実際に他人の意見を聞いて、気持ちが揺れ動くこと自体は皆あることです。大切なのは、その後どう考えるか。自分の気持ちを責めたり否定し始めたら一旦考えるのをやめて、自他の意見を同等に扱いましょう。

意見自体に、優劣の差はありません。あるのは育った環境や経験(地域、親兄弟、先生、友人、学校、部活など)、年齢、性別、職業などの違いだけ。そこに優劣の判断を下しているのは自分自身なのです。そういった自分の心があることも自覚してください。「意見に優劣はなく、違いがあるだけ」と認識しましょう。
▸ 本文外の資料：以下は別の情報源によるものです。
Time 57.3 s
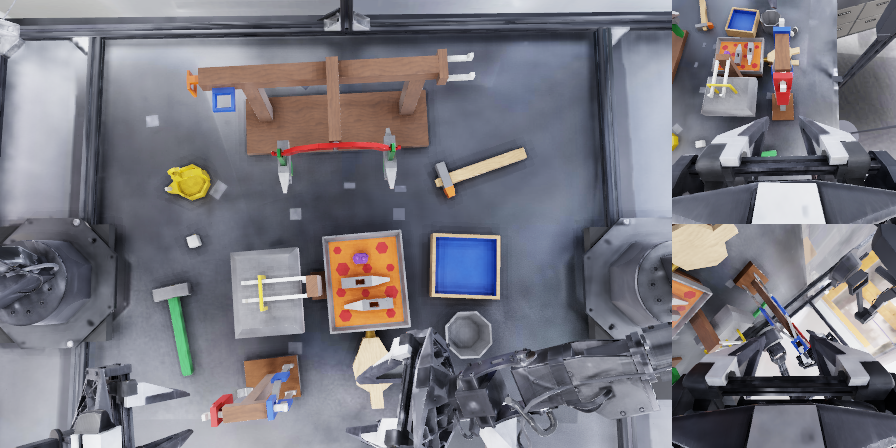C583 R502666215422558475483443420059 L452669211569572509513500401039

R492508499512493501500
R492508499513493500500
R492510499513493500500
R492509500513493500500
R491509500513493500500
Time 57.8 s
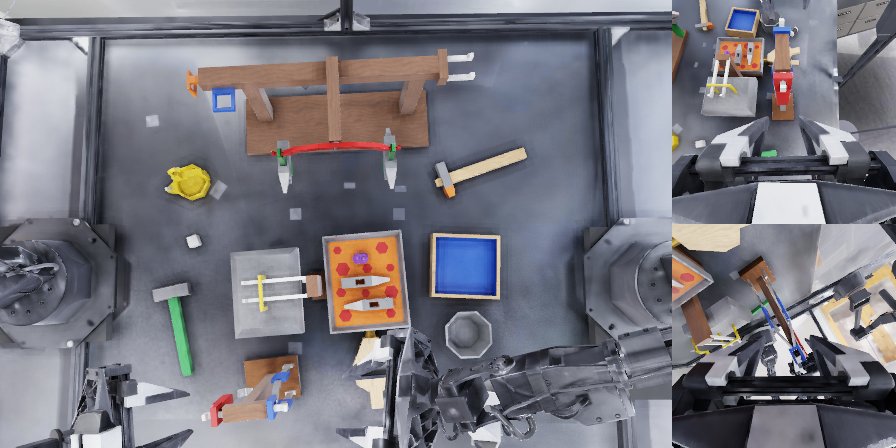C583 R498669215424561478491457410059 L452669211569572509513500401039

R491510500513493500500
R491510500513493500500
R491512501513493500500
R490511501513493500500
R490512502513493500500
それぞれの意見の違いを確認した上で、改めて自分はどう思うのか、どうしたいのかを考えましょう。人間は十人十色ですから、「自分は自分、人は人」であり自分の考えを信じられるようになることが多いと思います。

あなたが自分の気持ちを大切にした言動をとれば、周囲があなたを見る目も変わってきます。そもそも振り回す人は振り回される人に集まってきますから、あなたが毅然と自分を保てば、振り回す人も態度を変えていくでしょう。
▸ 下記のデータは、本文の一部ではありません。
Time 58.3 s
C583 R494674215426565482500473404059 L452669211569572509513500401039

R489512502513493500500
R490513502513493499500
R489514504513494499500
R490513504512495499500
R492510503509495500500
他人を見る目も大切です。普段から相手の言動を「この人はこういう考えを持つ人だ」とまとめておくのはいかがでしょうか。そうすると自他の違いを分けやすくなります。

それでも気になる! そんな時には

「自分は自分、人は人」と分けたところで、いきなり振り回されなくなるわけではありません。わかっていても相手の言葉がグルグル頭を回る……というときもあるでしょう。

やたらと気になる他人の発言は、自分にとっても自信のない内容だからではないですか? それに関しては一度じっくり考え、自分の気持ちと向き合ってみましょう。すぐには答えが出ず、アレコレ悩んでも大丈夫。大事なのは時間がかかっても、自分の頭と心でとことん考えることです。

たとえ思い悩んだり間違うことがあっても、「自分で考えた」積み重ねが自分を大切にする気持ちを強くしてくれます。今年ももう終わりますが、来年1年かけてじっくりと自分を大切にする気持ちを育ててみませんか。